- Born: Stanley M. Herman September 17, 1928 (age 97) Brooklyn, New York, U.S.
- Education: University of Cincinnati, Traphagen School of Fashion
- Occupation: Designer
- Years active: 1960s-
- Website: http://stanhermanstudio.com/

= Stan Herman =

American fashion designer

Stan M. Herman (born September 17, 1928) is an American fashion designer. He was President of the Council of Fashion Designers of America (CFDA), a position he held until 2006 at which time Diane von Fürstenberg took over the position. He is also known worldwide for his leading edge corporate uniforms.

==Early life==
Stanley M. Herman was born in Brooklyn, New York, and grew up in a Jewish family in Passaic, New Jersey, His father owned a chain of silk shops. where he attended Passaic High School. Herman graduated in 1950 from the College of Design, Architecture, Art, and Planning at the University of Cincinnati. He continued his studies at the Traphagen School of Fashion, graduating in 1952 in Costume Design. Herman then served in the United States Army during the Korean War.

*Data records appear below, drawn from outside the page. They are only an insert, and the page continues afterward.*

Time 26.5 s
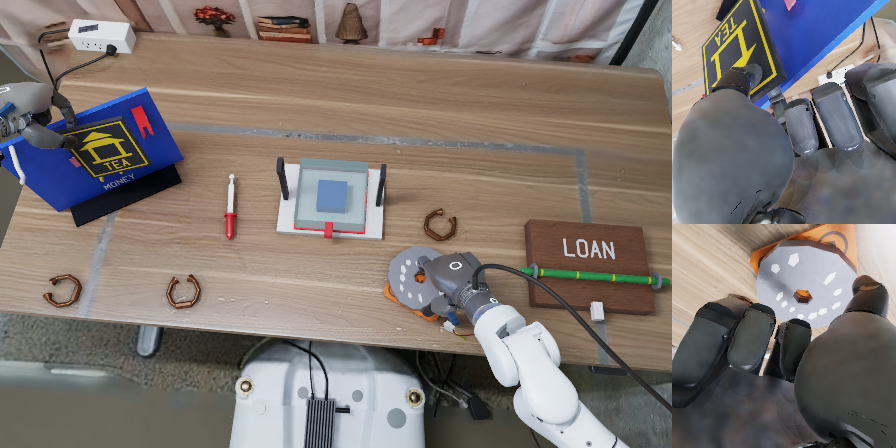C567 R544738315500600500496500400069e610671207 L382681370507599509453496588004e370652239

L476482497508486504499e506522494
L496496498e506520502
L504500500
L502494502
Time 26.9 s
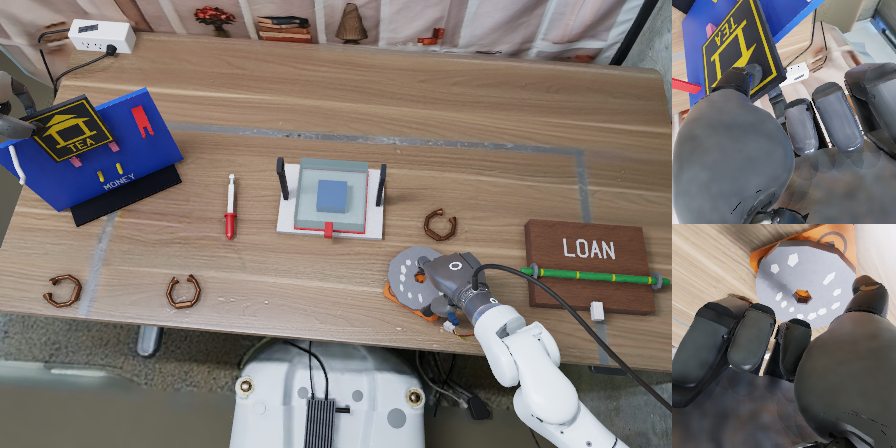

After the War, Herman moved to New York City. Fired from his first fashion design job, he worked in Broadway theatre at night while designing part-time during the day. He left show business to pursue fashion full-time after launching his first collection, which Women's Wear Daily declared an unqualified success. Herman then became head designer for ready-to-wear company Mr. Mort on Seventh Avenue.

==Career==
Herman first designed a uniform after a request from the president of the Avis car rental company. He has since designed
uniforms for many well-known companies such as Amtrak, Federal Express, JetBlue, Avis, Loews Hotels & Resorts, McDonald's, Trans World Airlines (TWA), U.S. Airways and United Airlines.

He served as president of the Council of Fashion Designers of America (CFDA) from 1991 to 2006. In 1993, Herman and CFDA executive director Fern Mallis consolidated the events known as New York Fashion Week by staging them in white tents in Bryant Park, branding it as "7th on Sixth".

Herman has designed a loungewear and sleepwear collection for QVC since 1993.

== Awards ==
Herman won three Coty Awards, between 1969 and 1974.

In 2006, Herman was awarded the Geoffrey Beene Lifetime Achievement Award by the CFDA.

He received an honorary doctorate from the University of Cincinnati in 2008.

== Personal life ==
At 24, Stan Herman met Gene Horowitz, a teacher and writer, with whom he was in a relationship for 39 years, until Horowitz died in 1991.